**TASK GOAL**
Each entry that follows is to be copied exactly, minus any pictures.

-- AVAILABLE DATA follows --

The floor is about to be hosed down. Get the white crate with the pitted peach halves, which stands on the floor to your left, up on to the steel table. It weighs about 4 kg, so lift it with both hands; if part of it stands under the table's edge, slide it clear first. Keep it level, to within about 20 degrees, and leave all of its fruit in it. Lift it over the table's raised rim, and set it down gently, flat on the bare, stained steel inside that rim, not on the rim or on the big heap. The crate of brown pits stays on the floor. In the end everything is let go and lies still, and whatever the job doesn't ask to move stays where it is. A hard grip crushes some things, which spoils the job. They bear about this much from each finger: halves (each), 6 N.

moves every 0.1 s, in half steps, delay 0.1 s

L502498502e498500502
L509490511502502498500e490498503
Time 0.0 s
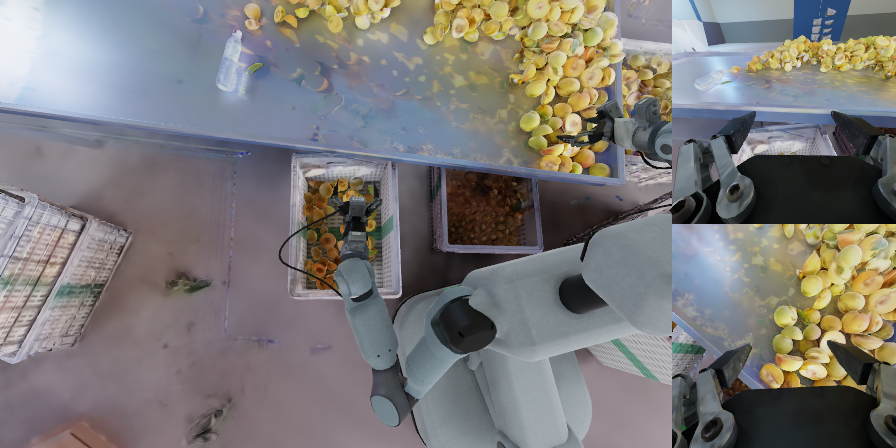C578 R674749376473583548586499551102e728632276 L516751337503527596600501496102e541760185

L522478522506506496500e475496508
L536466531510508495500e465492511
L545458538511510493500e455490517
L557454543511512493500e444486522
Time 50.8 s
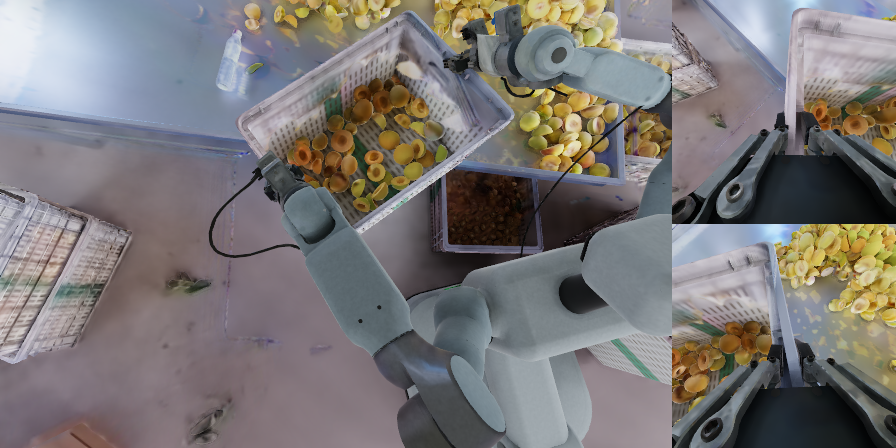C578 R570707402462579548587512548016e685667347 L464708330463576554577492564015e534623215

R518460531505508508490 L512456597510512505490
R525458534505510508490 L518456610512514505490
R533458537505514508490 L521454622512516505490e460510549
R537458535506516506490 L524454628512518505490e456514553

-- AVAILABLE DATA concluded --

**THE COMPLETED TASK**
The floor is about to be hosed down. Get the white crate with the pitted peach halves, which stands on the floor to your left, up on to the steel table. It weighs about 4 kg, so lift it with both hands; if part of it stands under the table's edge, slide it clear first. Keep it level, to within about 20 degrees, and leave all of its fruit in it. Lift it over the table's raised rim, and set it down gently, flat on the bare, stained steel inside that rim, not on the rim or on the big heap. The crate of brown pits stays on the floor. In the end everything is let go and lies still, and whatever the job doesn't ask to move stays where it is. A hard grip crushes some things, which spoils the job. They bear about this much from each finger: halves (each), 6 N.

moves every 0.1 s, in half steps, delay 0.1 s

L502498502e498500502
L509490511502502498500e490498503
Time 0.0 s
C578 R674749376473583548586499551102e728632276 L516751337503527596600501496102e541760185

L522478522506506496500e475496508
L536466531510508495500e465492511
L545458538511510493500e455490517
L557454543511512493500e444486522
Time 50.8 s
C578 R570707402462579548587512548016e685667347 L464708330463576554577492564015e534623215

R518460531505508508490 L512456597510512505490
R525458534505510508490 L518456610512514505490
R533458537505514508490 L521454622512516505490e460510549
R537458535506516506490 L524454628512518505490e456514553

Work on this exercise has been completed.